Les régions qui recrutent le plus sont les suivantes :
- Île-de-France : 14 500 offres en 2025, dont 6 200 pour le transpalette seul (source : France Travail IDF).
- Auvergne-Rhône-Alpes : 11 300 offres, avec une progression de 12 % sur un an.
- Hauts-de-France : 8 700 offres, tirées par la plateforme XPO Logistics à Lille et Dourges.
- Pays de la Loire : 5 400 offres, portées par FM Logistic à Carquefou.
- Occitanie : 4 800 offres, avec Carrefour Supply Chain à Toulouse.
Le Baromètre APEC 2026 précise que les salaires à l’embauche pour les conducteurs de transpalette débutants ont progressé de 6 % en un an, sous l’effet des tensions de recrutement.
9. Grille salariale après reconversion
| Profil | Expérience | Salaire brut annuel médian | Fourchette basse | Fourchette haute |
|---|---|---|---|---|
| Junior (1-2 ans) | Formation CACES 1 seul | 24 800 € | 22 000 € | 27 500 € |
| Confirmé (3-5 ans) | CACES 1, 3 et expérience | 27 600 € | 25 000 € | 30 200 € |
| Senior (6+ ans) | CACES 1, 3, 5 + titulaire | 30 500 € | 28 000 € | 34 000 € |
Les primes de nuit, de froid et de fin d’année peuvent ajouter 2 000 à 4 000 euros bruts annuels, selon les conventions collectives des transports (source : OPCO Mobilités 2025).
10. Témoignages indicatifs et études de cas
Le Groupe AFTRAL a publié en 2025 une enquête auprès de 1 200 stagiaires ayant suivi la formation CACES. 74 % des reconvertis ont trouvé un emploi dans les 3 mois suivant l’obtention de la certification.

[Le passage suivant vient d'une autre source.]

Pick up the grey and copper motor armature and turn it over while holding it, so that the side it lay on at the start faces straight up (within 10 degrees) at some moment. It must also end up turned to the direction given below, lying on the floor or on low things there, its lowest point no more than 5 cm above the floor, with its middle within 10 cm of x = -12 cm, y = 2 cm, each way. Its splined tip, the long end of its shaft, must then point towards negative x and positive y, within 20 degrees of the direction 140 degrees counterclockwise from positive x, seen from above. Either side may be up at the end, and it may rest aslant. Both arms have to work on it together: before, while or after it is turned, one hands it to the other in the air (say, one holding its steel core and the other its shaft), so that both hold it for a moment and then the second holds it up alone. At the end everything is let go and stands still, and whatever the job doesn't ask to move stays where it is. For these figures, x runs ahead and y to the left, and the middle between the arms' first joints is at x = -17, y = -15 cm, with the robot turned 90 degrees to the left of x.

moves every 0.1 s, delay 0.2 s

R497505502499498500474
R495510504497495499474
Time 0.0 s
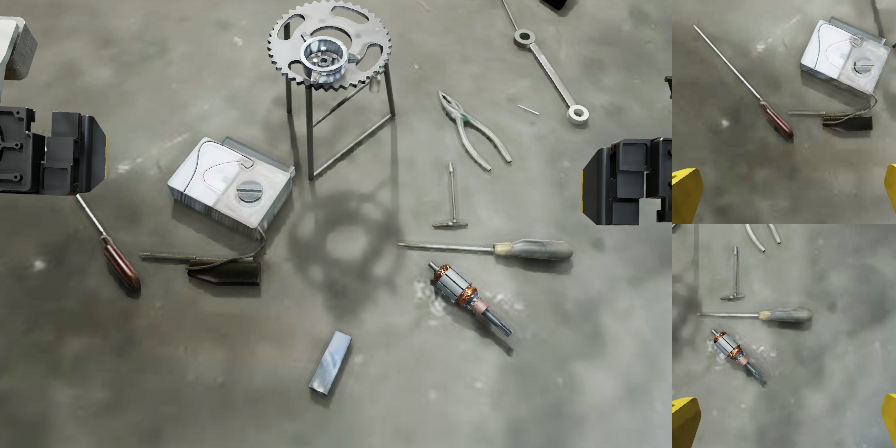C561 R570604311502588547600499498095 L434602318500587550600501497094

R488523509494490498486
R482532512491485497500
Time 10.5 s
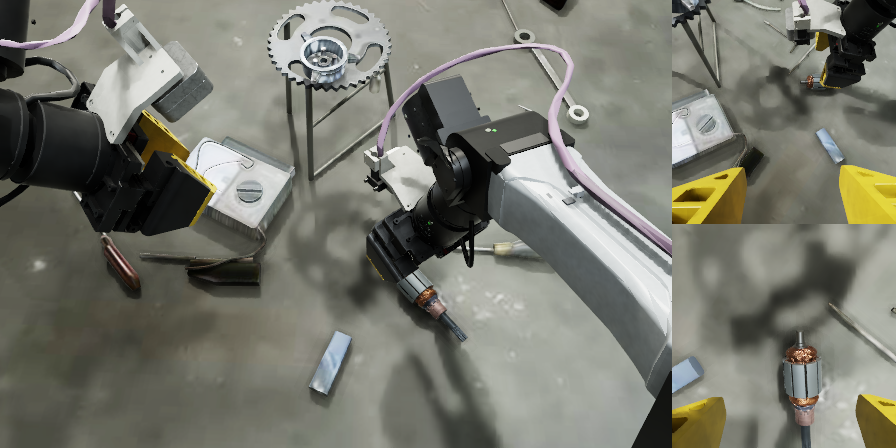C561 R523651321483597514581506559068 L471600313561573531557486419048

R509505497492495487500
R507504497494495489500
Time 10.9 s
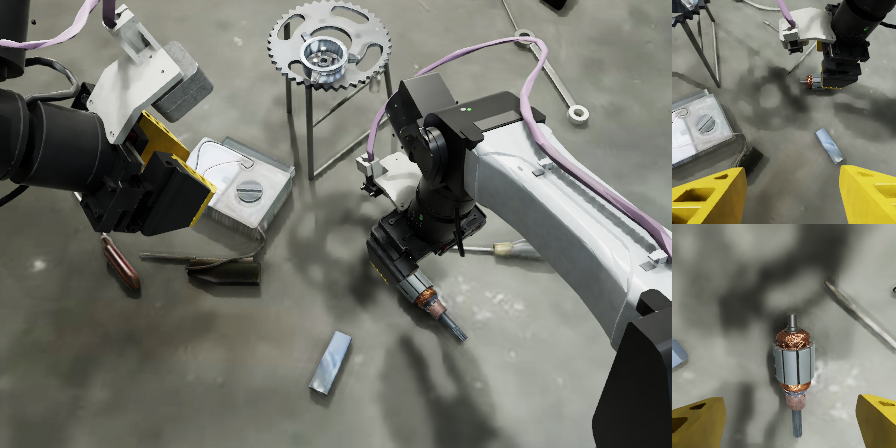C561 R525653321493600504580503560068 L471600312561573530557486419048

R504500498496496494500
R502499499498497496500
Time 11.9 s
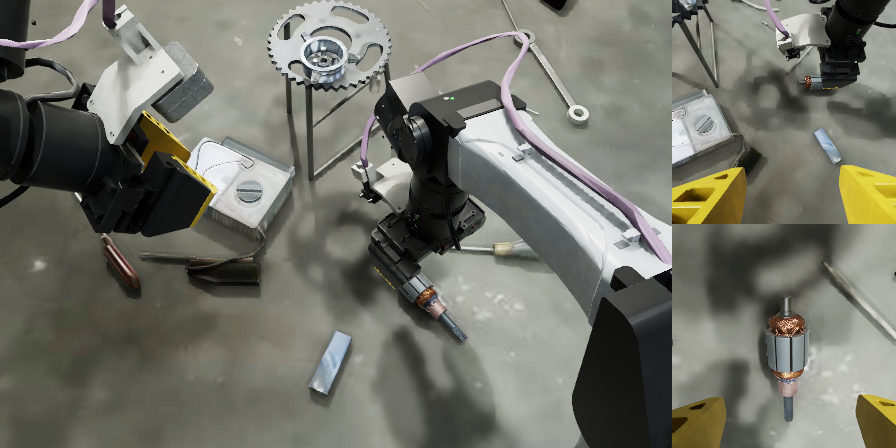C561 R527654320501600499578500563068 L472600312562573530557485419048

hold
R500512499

Un cas documenté par France Travail Auvergne-Rhône-Alpes (2025) : Michaël, ancien vendeur chez Décathlon, a suivi une formation CACES 1 à Lyon. Après 45 jours de recherche, il a été embauché par FM Logistic à Saint-Priest avec un salaire de 26 200 euros brut.
Carrefour Supply Chain a recruté en 2025 300 conducteurs de transpalette via des contrats en alternance. Le taux de pérennisation des contrats à 6 mois est de 88 %, selon le rapport interne 2026.
L’INRS (Institut national de recherche et de sécurité) rappelle que 12 % des accidents du travail en entrepôt concernent la conduite d’engins. Le respect scrupuleux des consignes de sécurité (port de chaussures de sécurité, gilet haute visibilité et vérification des freins) est obligatoire.
11. Risques et limites de cette reconversion
La reconversion vers chauffeur de transpalette présente plusieurs contraintes à anticiper. DARES 2025 indique que 23 % des conducteurs quittent le métier dans les trois premières années, principalement pour des raisons de pénibilité physique (travail debout, gestes répétitifs, exposition au froid).
Les postes en grande distribution (ex : Carrefour, Leclerc) impliquent souvent des horaires décalés (5h-13h ou 13h-21h) et un travail en zone froide (entre -18°C et -25°C). Les conventions collectives des transports prévoient des indemnités spécifiques, mais tous les employeurs ne les versent pas systématiquement.
Le CNB (Conseil national des barreaux) n’intervient pas directement sur ce métier, mais le Code du travail (articles R4323-1 à R4323-30) impose des obligations strictes à l’employeur : vérification périodique des engins, maintien à niveau des CACES et suivi médical annuel.
Le risque de substitution par l’IA est modéré. Les transpalettes automatisés (AGV) existent, mais leur déploiement reste marginal. FM Logistic estime que 85 % des postes nécessiteront encore un conducteur humain d’ici 2030, selon son rapport d’innovation 2025.
Enfin, le faible niveau de qualification peut limiter l’évolution de carrière vers des postes de chef d’équipe ou de responsable d’entrepôt sans formation complémentaire. Un passage en Bac pro logistique ou en titre professionnel niveau 4 est souvent nécessaire pour progresser.